Cómo superar el dolor y la pérdida

El costo de esta temporada ha sido grande. Muchos hoy están lamentando la pérdida de seres queridos, empleos, hogares, oportunidades, sueños, libertades y más. Es cierto que la pérdida es una realidad de la vida, pero solo en tiempos de guerra la he visto tan generalizada a nivel mundial, afectando vidas, economías y el tejido mismo de nuestra existencia.

Por eso, me gustaría hablar hoy con usted acerca de sus pérdidas porque sé lo doloroso y confuso que puede ser cuando Dios permite que le quiten un ser querido o algo con lo que cuenta. Lo he experimentado muchas veces a lo largo de mi vida. Podemos experimentar toda la gama de emociones, desde el desconcierto hasta el desánimo, los debilitantes entumecimientos y parálisis, e incluso la ira intensa.

Las dudas surgirán

Sabemos que todo tiene su final, pero parte del dolor de la aflicción es que el final de algo bueno por lo general pareciera llegar demasiado pronto, ya sea que se espere o no. Recuerdo haberlo pensado cuando mi madre sufrió dos derrames cerebrales que la dejaron incapacitada y sin poder hablar. Cada día, un poco más de la hermosa luz que había en ella, se apagaba. Yo pensaba constantemente: “Todavía no. Todavía no”.

Me arrodillaba junto a su cama y oraba por ella, como había hecho ella por mí tantas veces cuando era niño. La posibilidad de su muerte era tan abrumadora para mí que era casi más de lo que podía soportar. Me aferré a la esperanza de que Dios haría un milagro, y ella se recuperaría. Como alguien que cree en el poder curativo sobrenatural del Señor, sabía que Él podría restaurarla, y todo estaría bien. Pero la triste realidad era que mis días y momentos con ella se estaban acortando. Y el domingo 29 de noviembre de 1992, Dios se llevó a mi madre Rebeca, a su hogar celestial.

Fue uno de los dolores más intensos que haya experimentado. Mi cuerpo casi se desvanecía al ver que sus amorosos brazos que me reconfortaban y su dulce rostro que me animaba eran descendidos en la Tierra para su sepultura. Pero el Señor me recordaba: “Charles, ella no está allí. Tu madre está conmigo”. Luego trajo a mi mente la asombrosa verdad de 2 Corintios 5.8, que mi madre estaba “ausente del cuerpo, y presente al Señor”.

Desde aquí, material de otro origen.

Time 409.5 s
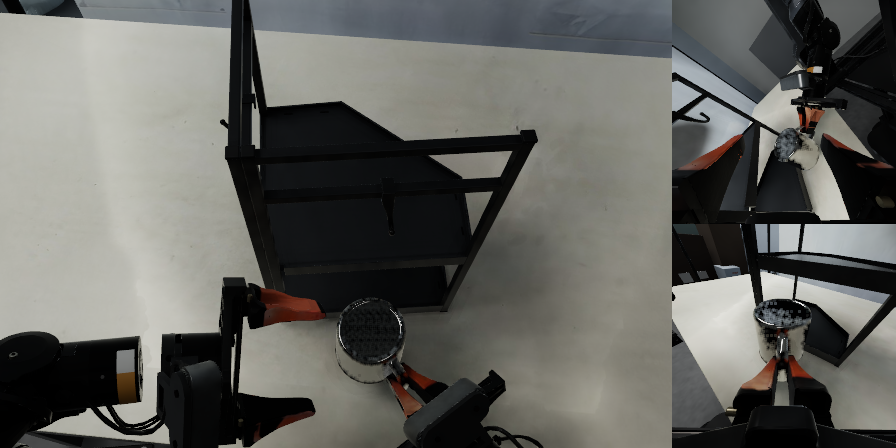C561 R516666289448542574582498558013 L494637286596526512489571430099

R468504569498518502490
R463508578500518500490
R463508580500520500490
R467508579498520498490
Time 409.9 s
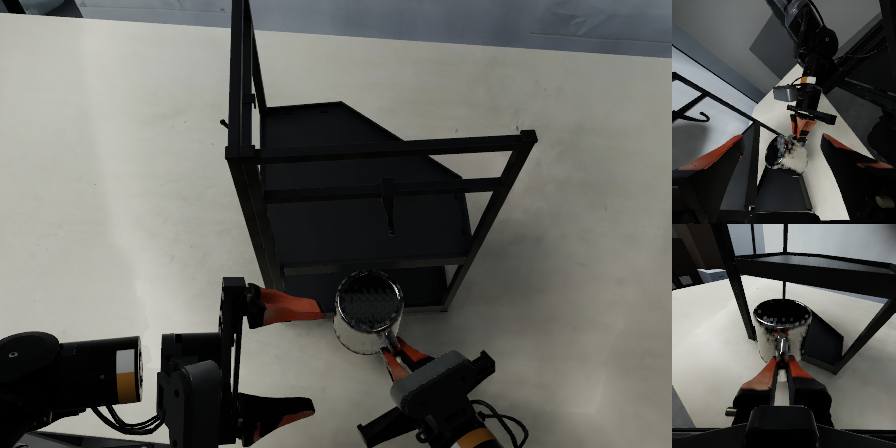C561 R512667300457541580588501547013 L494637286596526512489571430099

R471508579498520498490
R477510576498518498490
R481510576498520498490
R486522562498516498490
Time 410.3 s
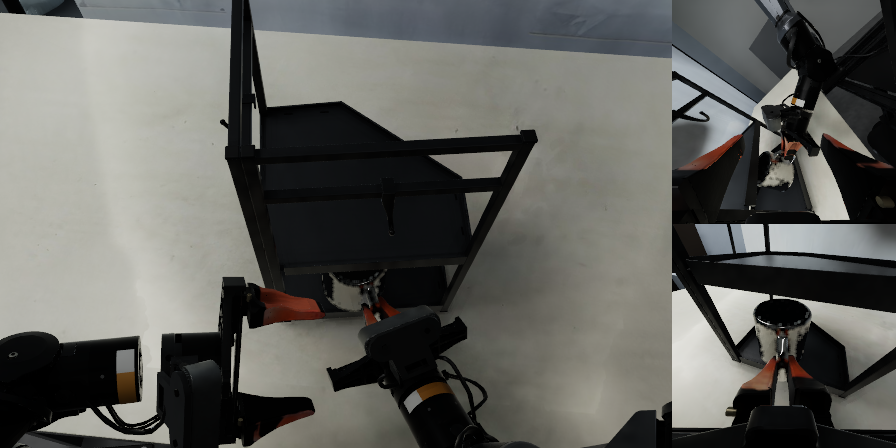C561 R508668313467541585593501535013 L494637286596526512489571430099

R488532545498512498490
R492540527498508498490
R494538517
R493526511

Eso me dio mucho consuelo en medio de una pérdida tan significativa como esta. Pero confieso que mientras estaba sentado en el funeral de mamá, mi mente fue presa de pensamientos abrumadores de incertidumbre. ¿Por qué Dios permitiría esto? Supongamos que no hay resurrección. Supongamos que esta es la última vez que estaré con ella. ¿Y si nunca la vuelvo a ver? ¿Por qué Dios no evitó que pasara esto?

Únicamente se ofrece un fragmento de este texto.